— А вдруг он в туалете Тору изучал, — выдвигает гипотезу отец, — до особенно сложного места дошел и свалился — ну, с унитаза сверзился, и…
— А ну, перестань сейчас же! — кричит мама из кухни, где она моет посуду. — Терпеть не могу, когда ты циника изображаешь.
Бабушка, которая отцовского ерничества, кажется, и не заметила, тем временем продолжает:
— Мы часто виделись, пока в двадцать первом наш городок границей пополам не разделили…
Тут мама бросает полотенце, кидается к бабушке и помогает ей подняться с дивана, а это не так-то легко. Тяжело дыша, опираясь на мою руку, бабушка встает, а отец приносит ей палку.
— Мы скоро историю о твоем городке наизусть знать будем! — сетует мама.
— Правда? — бормочет бабушка. — А я-то думала, я об этом еще и не рассказывала ни разу. А вот поди же…
— Тебе спать пора, — увещевает мама, а отец с облегчением кивает.

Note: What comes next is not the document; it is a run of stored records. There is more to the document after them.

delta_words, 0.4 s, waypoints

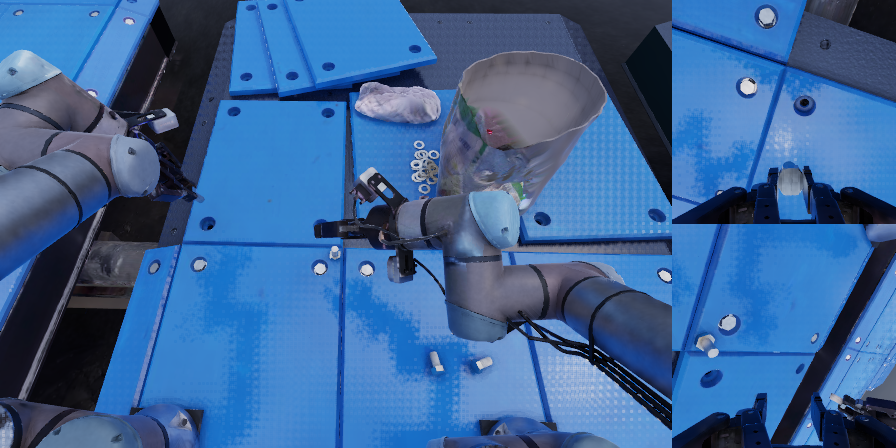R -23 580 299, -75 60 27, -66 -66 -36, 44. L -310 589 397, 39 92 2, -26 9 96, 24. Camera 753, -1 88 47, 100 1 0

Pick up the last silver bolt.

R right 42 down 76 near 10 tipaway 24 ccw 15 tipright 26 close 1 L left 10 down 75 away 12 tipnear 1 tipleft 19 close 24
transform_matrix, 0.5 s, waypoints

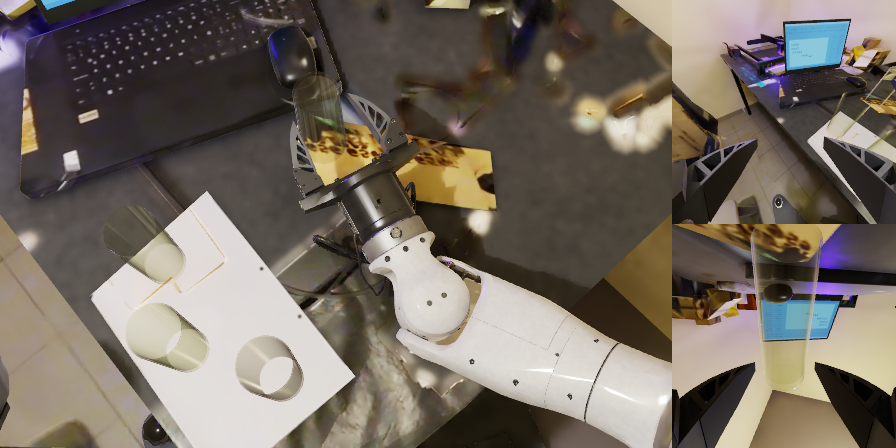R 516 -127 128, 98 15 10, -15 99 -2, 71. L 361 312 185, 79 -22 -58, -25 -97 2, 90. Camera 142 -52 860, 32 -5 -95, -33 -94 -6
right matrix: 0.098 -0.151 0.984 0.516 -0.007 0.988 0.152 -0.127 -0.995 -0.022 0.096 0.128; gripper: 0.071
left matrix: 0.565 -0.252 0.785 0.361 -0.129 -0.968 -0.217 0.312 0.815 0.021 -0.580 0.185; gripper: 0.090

На следующий день к нам приходит Рита. Глаза у нее, просто огромные на осунувшемся лице, после двух бессонных ночей лихорадочно блестят, под глазами черные круги, щеки ввалились, подбородок заострился. Одета она по обычаю ортодоксальных евреек, в темно-синюю блузу, голубую юбку, голубые туфли, белые чулки — хотя в синагогу давным-давно ходить перестала. Блуза застегнута небрежно — ткань там и сям топорщится. Когда я это замечаю, мне становится не по себе, я ведь знаю ее всегдашнюю педантичную аккуратность. Она между делом сует бабушке коробку конфет. Бабушка уточняет, что не говорит по-немецки, только по-русски, по-белорусски и немного по-польски, как любой житель Западного края; ну, и на идише, само собой. «По-польски?» — переспрашивает Рита. Да, понимать-то она понимает, но не говорит, потому что, хотя родители обращались к ней по-польски, всегда требовали, чтобы она отвечала на совершенно правильном немецком, ну, чтобы потом ей было легче в немецкой среде.
— Как Мендель себя чувствует? — спрашивает бабушка по-польски, с сильным русским акцентом.
— Все еще в реанимации, — поясняет Рита. — Плохо он себя чувствует. Он мне улыбался и кивал, но бледный такой, потерял много крови. В палате, кроме него, еще пятеро больных, а он лежит прямо у окна. Вчера окно всю ночь не закрывали. Теперь он еще и кашляет. А простуда для него сейчас смерть. Ну, я поговорила с медсестрой, принесла коробку дорогих конфет и еще кое-что в конвертике. Умоляла, упрашивала, льстила, и медсестра пообещала переложить отца на другую кровать, как только какая-нибудь освободится. Подальше от окна.
— А потом, — продолжает Рита, — пошла к главврачу. У блестящей голубой двери замерла от страха, сунула руку в сумочку, нащупала конверт, взялась было за дверную ручку, а потом снова остановилась, вытащила из сумочки конверт, пересчитала деньги и добавила тысячу шиллингов. Лучше перестраховаться. В кабинете всюду экзотические растения, мягкие черные кожаные кресла. Больницей не пахнет. Главврач, холеный пожилой господин, объявил, что состояние отца тяжелое, как и следовало ожидать. Потребуется еще одна операция. И тут я пролепетала: «А не могли бы вы сами, господин главврач, провести операцию?» И этак медленно, осторожненько подвигаю к нему конверт… Главврач поблагодарил и спрятал его в ящик письменного стола. Потом встал, проводил меня до двери, обнял за плечи и даже «деточкой» назвал, хотя мне уже за сорок. Уверял, что за отца не стоит беспокоиться, в Центральной больнице, мол, для него сделают все.